Setelah waktu yang lama ia tidak melihat secara langsung wajah pria tersebut, Jani menjadi takut rasanya. Apakah lelaki yang akan ditemuinya itu akan merasa senang bertemu kembali dengannya atau malah sebaliknya.
“Ayo turun,” Dika memecah lamunan Jani.
“Kak, kayaknya gue nggak jadi turun deh. Ini lu aja ya yang ngasih...”
“Lu jangan gila ya, gue udah nunggu sejam doang buat lu beli bunga, sekarang malah gue yang disuruh ngasih bunganya?”
“Gue takut!”
“Gue lebih takut lagi Jani, gue bisa dipandang lain sama orang-orang kalo ngasih bunga segede ini ke cowo!”
Jani menjadi lebih panik, ia merasa keputusannya mengiyakan untuk bertemu Raka adalah pilihan yang salah.
“Gue takut kadikkk! Gimana dongggg???”
“Yaudah gini aja deh, lu yang penting turun dulu aja. Kita tunggu di bangku pohon depan situ. Nanti gue panggil Rakanya suruh kesini kalo lu juga takut ketemu banyak orang.”
“AHHHHHHH!!!!” Tiba-tiba Jani berteriak.
“HEH! Lu jangan teriak-teriak anjir! Ntar dikira gue ngapain!”
Jani lalu mengambil nafas dalam-dalam dan membuangnya secara perlahan. Dengan tekad yang kuat, akhirnya ia memberanikan diri untuk membuka pintu mobil dan keluar.
Jani dan Dika duduk di bawah sebuah pohon besar, di lihat-lihat belum ada tanda-tanda seseorang keluar dari gedung di depannya. Namun beberapa gerombolan mahasiswa cukup banyak yang berkerumun tidak jauh dari tempat duduk mereka.
“Kak, gue mules anjir,” Wajah Jani terlihat sedikt pucat, jantungnya sudah sangat tidak teratur.
“Lu tunggu sini ya, gue beliin minum dulu ke kantin.” Dika bangun dan berniat untuk pergi.
“Jangan lama-lama ya, gue takut ntar tiba-tiba anaknya keluar.”
Dika meninggalkan Jani sendiri, untuk mengurangi ketegangannya, Jani memainkan ponselnya. Namun tidak selang lama, gerombolan mahasiswa tadi mulai menghambur pergi ke depan pintu masuk sambil membuat sorak sorai.
Jani membeku, berharap itu bukan Raka. Karena sekarang Jani benar-benar tidak bisa mengontrol dirinya, tangannya terasa sangat dingin dan nafasnya mulai menderu.
Saat sedang melihat gerombolan tadi dari jauh, Jani mulai melihat tokoh utamanya, laki-laki berbadan jangkung yang mengenakan kemeja putih. Jani hanya bisa duduk sambil gelisah menunggu Dika yang belum kunjung kembali dari membeli minuman.
Namun saat sedang menunggu Dika kembali, Jani melihat gerombolan tersebut hendak pergi menjauh ke arah lain. Jani refleks langsung berdiri, dalam hatinya ia berpikir bahwa ini kesempatan satu-satunya untuk dia bisa bertemu dengan Raka untuk memberikan ucapan selamat dan bunga tersebut.
Dengan segala keberanian yang ia miliki, Jani melangkahkan kakinya maju untuk menghampiri Raka.
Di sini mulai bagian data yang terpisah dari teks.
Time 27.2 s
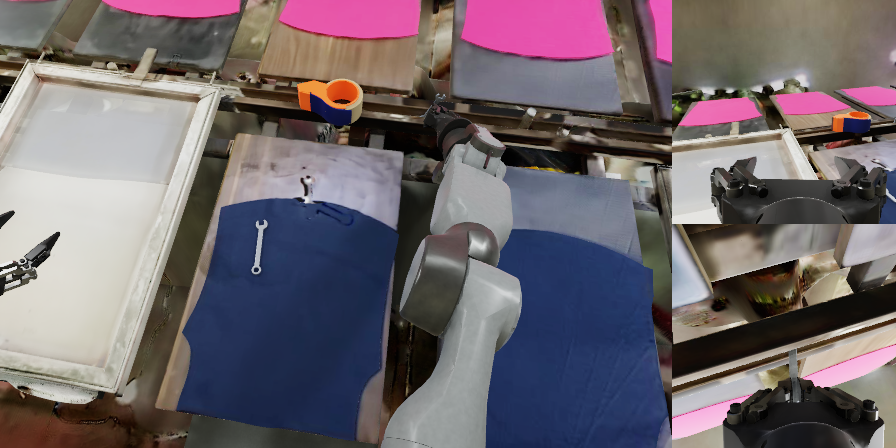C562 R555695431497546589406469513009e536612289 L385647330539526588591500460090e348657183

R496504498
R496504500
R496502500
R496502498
Namun, sepertinya ada satu hal yang Jani lupakan. Dia melupakan kemungkinan adanya Bella di hari itu, dan benar saja. Beberapa langkah Jani maju dari kursi tadi, tiba-tiba ia melihat Bella berlari menghampiri Raka sambil membawa sebuah buket bunga yang besar.
Teman-teman Raka yang ada di sekitarnya meledek Raka habis-habisan, suara mereka terdengar sampai tempat Jani diam mematung. Tanpa disadari, rasa sesak itu muncul kembali, membuat Jani menitikkan air matanya.
Ia buru-buru membalikkan badannya dan menghapus air mata yang menggenang di kedua matanya, ia berjalan menjauh, mengurungkan niatnya untuk menghampiri rindunya.